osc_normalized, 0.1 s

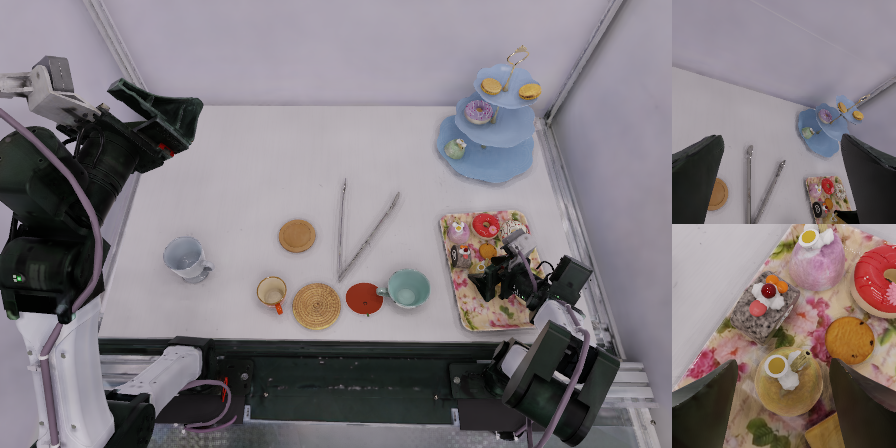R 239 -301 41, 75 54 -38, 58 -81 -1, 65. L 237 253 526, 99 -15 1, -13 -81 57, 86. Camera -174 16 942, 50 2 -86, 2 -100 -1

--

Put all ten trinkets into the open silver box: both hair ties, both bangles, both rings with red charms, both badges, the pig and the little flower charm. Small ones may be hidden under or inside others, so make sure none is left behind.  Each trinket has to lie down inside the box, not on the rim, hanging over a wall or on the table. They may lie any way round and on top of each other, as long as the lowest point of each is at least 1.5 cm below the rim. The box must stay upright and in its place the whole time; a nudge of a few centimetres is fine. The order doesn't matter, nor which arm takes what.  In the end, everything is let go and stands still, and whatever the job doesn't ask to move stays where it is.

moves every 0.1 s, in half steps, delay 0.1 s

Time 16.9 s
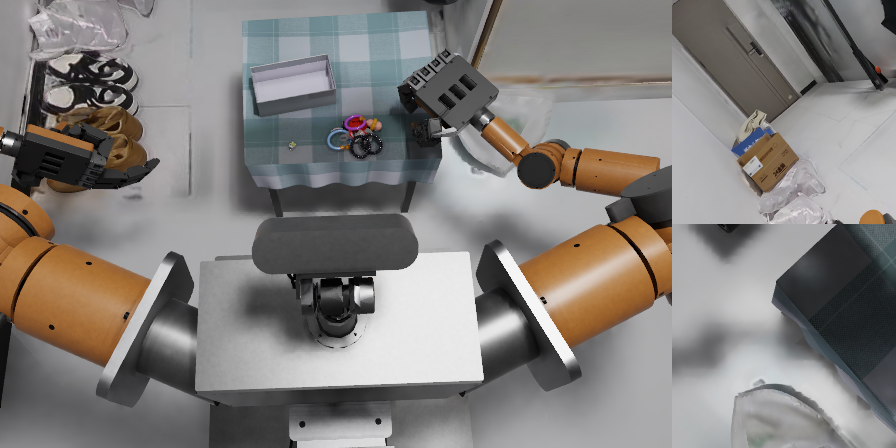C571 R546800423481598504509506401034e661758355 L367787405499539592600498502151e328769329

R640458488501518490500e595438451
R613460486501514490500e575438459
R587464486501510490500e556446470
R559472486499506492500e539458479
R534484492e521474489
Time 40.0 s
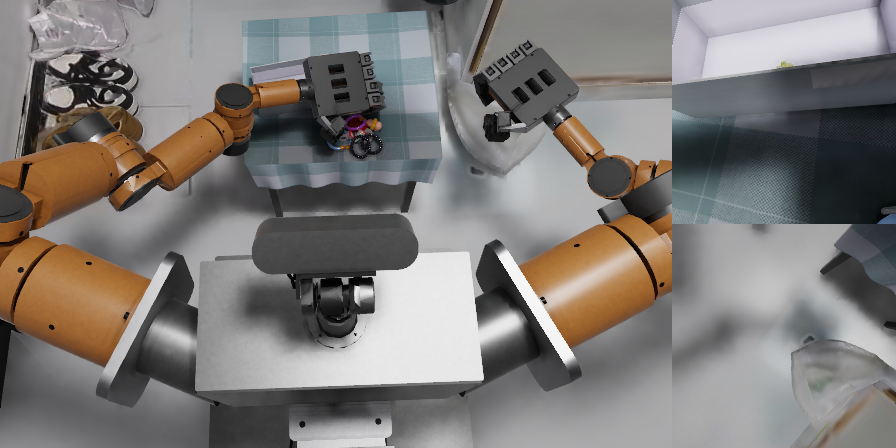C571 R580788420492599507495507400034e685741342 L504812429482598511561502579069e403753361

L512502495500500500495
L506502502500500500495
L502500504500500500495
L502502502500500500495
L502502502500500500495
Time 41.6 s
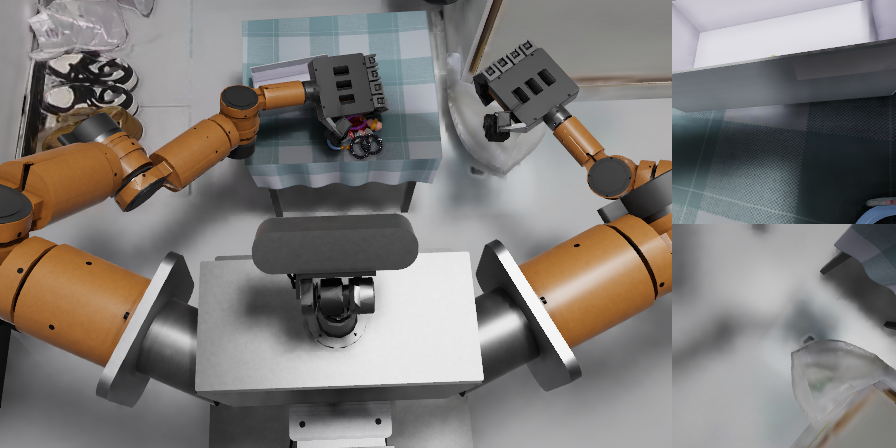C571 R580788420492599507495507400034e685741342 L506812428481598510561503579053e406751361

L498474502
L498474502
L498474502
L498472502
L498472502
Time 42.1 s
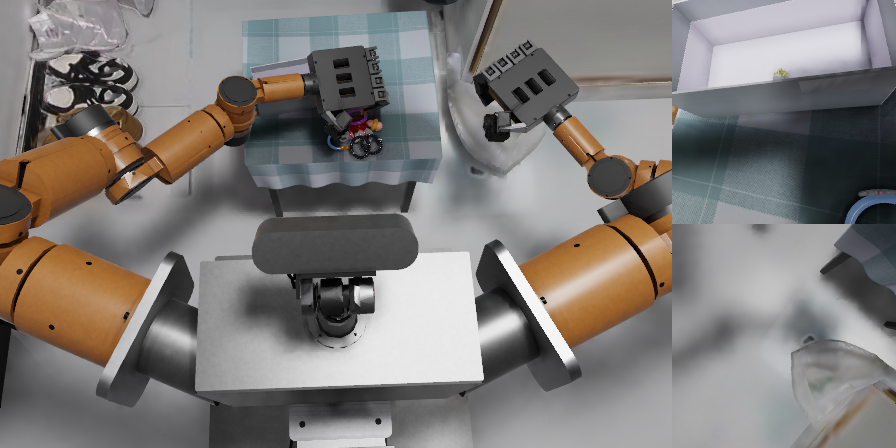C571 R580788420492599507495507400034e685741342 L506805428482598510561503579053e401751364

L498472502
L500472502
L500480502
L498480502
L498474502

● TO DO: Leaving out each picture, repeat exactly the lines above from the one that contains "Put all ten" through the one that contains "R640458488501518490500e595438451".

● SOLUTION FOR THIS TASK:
Put all ten trinkets into the open silver box: both hair ties, both bangles, both rings with red charms, both badges, the pig and the little flower charm. Small ones may be hidden under or inside others, so make sure none is left behind.  Each trinket has to lie down inside the box, not on the rim, hanging over a wall or on the table. They may lie any way round and on top of each other, as long as the lowest point of each is at least 1.5 cm below the rim. The box must stay upright and in its place the whole time; a nudge of a few centimetres is fine. The order doesn't matter, nor which arm takes what.  In the end, everything is let go and stands still, and whatever the job doesn't ask to move stays where it is.

moves every 0.1 s, in half steps, delay 0.1 s

Time 16.9 s
C571 R546800423481598504509506401034e661758355 L367787405499539592600498502151e328769329

R640458488501518490500e595438451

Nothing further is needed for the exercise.